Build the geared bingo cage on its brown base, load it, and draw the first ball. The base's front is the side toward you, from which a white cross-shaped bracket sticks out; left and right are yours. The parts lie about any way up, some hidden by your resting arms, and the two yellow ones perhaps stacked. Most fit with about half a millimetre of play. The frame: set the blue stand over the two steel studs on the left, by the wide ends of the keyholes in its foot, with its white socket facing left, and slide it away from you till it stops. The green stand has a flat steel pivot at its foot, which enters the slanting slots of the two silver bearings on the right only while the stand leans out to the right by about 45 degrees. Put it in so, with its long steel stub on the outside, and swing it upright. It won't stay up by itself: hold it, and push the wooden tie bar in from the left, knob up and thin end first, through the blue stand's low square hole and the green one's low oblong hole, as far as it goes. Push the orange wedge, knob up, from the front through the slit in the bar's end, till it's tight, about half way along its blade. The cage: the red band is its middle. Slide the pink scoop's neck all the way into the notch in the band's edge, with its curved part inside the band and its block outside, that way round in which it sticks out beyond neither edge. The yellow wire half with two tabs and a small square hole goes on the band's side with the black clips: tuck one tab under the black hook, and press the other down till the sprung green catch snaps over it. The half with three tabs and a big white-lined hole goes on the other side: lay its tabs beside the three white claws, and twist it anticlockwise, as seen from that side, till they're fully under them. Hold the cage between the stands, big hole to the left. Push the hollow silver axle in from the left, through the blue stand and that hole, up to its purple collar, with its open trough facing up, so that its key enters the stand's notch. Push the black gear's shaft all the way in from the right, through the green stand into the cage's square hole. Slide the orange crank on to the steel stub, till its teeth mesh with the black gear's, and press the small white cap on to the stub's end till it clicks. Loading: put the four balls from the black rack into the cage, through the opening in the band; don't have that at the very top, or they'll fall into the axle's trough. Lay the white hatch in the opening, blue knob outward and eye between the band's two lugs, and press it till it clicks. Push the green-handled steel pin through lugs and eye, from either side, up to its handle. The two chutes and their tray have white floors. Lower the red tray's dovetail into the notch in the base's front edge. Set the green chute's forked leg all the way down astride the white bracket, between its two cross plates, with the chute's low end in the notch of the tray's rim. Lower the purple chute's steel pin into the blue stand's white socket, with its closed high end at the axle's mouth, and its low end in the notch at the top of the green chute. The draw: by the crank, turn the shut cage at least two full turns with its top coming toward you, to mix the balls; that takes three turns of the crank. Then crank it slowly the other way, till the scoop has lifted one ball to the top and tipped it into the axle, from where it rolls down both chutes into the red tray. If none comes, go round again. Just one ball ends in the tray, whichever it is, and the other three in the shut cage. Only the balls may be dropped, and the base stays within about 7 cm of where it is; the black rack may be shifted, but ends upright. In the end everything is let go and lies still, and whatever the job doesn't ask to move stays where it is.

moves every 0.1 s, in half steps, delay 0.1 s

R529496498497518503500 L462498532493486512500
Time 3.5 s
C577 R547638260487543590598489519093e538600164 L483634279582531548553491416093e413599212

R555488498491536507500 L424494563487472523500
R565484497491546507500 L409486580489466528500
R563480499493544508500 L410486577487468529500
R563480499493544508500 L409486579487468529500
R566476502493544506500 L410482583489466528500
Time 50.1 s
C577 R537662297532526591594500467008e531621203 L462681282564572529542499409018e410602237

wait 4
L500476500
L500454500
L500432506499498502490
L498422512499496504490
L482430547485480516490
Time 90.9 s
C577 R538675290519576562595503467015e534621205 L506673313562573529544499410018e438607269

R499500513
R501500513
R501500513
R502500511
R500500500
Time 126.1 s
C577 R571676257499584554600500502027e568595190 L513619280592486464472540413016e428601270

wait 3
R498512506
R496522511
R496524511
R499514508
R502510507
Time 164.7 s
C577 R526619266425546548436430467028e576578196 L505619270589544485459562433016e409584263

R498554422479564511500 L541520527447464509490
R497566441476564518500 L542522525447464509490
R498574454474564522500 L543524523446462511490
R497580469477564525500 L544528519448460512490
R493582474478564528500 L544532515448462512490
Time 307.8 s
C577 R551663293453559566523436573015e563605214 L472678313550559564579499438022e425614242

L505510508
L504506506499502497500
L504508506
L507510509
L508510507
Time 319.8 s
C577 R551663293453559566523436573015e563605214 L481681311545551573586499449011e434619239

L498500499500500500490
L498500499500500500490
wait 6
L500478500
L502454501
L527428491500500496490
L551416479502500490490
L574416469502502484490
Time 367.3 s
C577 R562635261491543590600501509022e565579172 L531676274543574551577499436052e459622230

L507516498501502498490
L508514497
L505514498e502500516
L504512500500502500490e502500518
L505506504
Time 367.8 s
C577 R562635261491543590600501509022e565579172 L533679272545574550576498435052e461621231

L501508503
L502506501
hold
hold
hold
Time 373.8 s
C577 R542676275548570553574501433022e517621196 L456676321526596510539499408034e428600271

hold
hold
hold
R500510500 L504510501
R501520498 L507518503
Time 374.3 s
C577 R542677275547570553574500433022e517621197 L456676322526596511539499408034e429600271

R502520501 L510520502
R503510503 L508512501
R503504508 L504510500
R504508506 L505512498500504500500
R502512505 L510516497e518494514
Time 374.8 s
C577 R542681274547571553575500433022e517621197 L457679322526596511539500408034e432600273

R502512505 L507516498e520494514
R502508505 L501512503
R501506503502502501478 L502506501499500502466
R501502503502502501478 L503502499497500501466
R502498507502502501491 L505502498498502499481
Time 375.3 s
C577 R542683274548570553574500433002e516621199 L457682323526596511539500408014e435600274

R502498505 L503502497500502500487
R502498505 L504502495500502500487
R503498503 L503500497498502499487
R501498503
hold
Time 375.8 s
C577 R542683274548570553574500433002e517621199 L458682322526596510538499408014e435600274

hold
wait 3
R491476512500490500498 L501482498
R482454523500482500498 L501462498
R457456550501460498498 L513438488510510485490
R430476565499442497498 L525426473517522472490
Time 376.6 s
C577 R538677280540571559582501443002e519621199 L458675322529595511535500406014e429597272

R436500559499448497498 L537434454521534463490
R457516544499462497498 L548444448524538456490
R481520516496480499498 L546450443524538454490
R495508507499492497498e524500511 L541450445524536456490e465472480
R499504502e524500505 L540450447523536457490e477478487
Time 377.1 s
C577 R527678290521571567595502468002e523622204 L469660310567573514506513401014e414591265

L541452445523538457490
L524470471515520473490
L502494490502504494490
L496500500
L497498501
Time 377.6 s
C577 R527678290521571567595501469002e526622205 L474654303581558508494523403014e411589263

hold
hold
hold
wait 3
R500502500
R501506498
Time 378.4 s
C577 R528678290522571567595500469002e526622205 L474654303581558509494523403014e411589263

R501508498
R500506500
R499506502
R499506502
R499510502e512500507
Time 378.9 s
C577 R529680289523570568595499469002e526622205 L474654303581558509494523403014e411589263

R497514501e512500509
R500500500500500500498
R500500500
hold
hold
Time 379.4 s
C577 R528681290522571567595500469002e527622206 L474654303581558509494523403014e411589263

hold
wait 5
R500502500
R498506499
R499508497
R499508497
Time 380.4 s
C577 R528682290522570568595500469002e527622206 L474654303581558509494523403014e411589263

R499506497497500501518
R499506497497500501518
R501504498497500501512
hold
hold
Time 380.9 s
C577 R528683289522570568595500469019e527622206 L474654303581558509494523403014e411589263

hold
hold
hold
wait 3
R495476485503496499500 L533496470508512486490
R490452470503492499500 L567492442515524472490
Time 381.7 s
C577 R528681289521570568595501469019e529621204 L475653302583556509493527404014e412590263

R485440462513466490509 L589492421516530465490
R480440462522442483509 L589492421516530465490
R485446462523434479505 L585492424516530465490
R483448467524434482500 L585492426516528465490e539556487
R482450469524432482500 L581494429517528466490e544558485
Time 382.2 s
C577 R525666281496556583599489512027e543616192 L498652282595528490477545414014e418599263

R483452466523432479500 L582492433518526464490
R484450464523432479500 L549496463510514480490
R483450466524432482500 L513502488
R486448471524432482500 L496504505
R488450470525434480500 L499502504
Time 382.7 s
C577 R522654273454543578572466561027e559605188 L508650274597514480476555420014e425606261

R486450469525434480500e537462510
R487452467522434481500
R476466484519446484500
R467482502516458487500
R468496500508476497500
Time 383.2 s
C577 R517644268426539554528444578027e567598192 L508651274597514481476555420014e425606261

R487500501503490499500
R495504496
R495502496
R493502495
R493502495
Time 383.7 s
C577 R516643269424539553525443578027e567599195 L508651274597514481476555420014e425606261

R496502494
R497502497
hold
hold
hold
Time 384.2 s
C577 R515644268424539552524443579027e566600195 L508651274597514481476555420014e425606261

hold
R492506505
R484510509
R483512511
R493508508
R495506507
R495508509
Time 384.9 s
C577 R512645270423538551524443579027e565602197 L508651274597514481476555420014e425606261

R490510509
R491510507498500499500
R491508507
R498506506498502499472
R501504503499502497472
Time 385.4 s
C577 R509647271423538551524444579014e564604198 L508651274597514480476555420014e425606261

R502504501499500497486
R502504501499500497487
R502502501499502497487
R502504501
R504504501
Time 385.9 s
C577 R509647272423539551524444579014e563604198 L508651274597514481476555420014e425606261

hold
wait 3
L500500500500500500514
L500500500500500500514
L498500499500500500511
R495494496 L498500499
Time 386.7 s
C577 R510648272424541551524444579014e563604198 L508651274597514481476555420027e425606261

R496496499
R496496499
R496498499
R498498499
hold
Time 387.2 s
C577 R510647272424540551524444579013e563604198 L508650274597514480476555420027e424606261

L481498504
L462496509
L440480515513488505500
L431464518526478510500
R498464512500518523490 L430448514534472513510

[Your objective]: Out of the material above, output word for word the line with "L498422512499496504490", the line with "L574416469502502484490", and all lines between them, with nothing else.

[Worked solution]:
L498422512499496504490
L482430547485480516490
Time 90.9 s
C577 R538675290519576562595503467015e534621205 L506673313562573529544499410018e438607269

R499500513
R501500513
R501500513
R502500511
R500500500
Time 126.1 s
C577 R571676257499584554600500502027e568595190 L513619280592486464472540413016e428601270

wait 3
R498512506
R496522511
R496524511
R499514508
R502510507
Time 164.7 s
C577 R526619266425546548436430467028e576578196 L505619270589544485459562433016e409584263

R498554422479564511500 L541520527447464509490
R497566441476564518500 L542522525447464509490
R498574454474564522500 L543524523446462511490
R497580469477564525500 L544528519448460512490
R493582474478564528500 L544532515448462512490
Time 307.8 s
C577 R551663293453559566523436573015e563605214 L472678313550559564579499438022e425614242

L505510508
L504506506499502497500
L504508506
L507510509
L508510507
Time 319.8 s
C577 R551663293453559566523436573015e563605214 L481681311545551573586499449011e434619239

L498500499500500500490
L498500499500500500490
wait 6
L500478500
L502454501
L527428491500500496490
L551416479502500490490
L574416469502502484490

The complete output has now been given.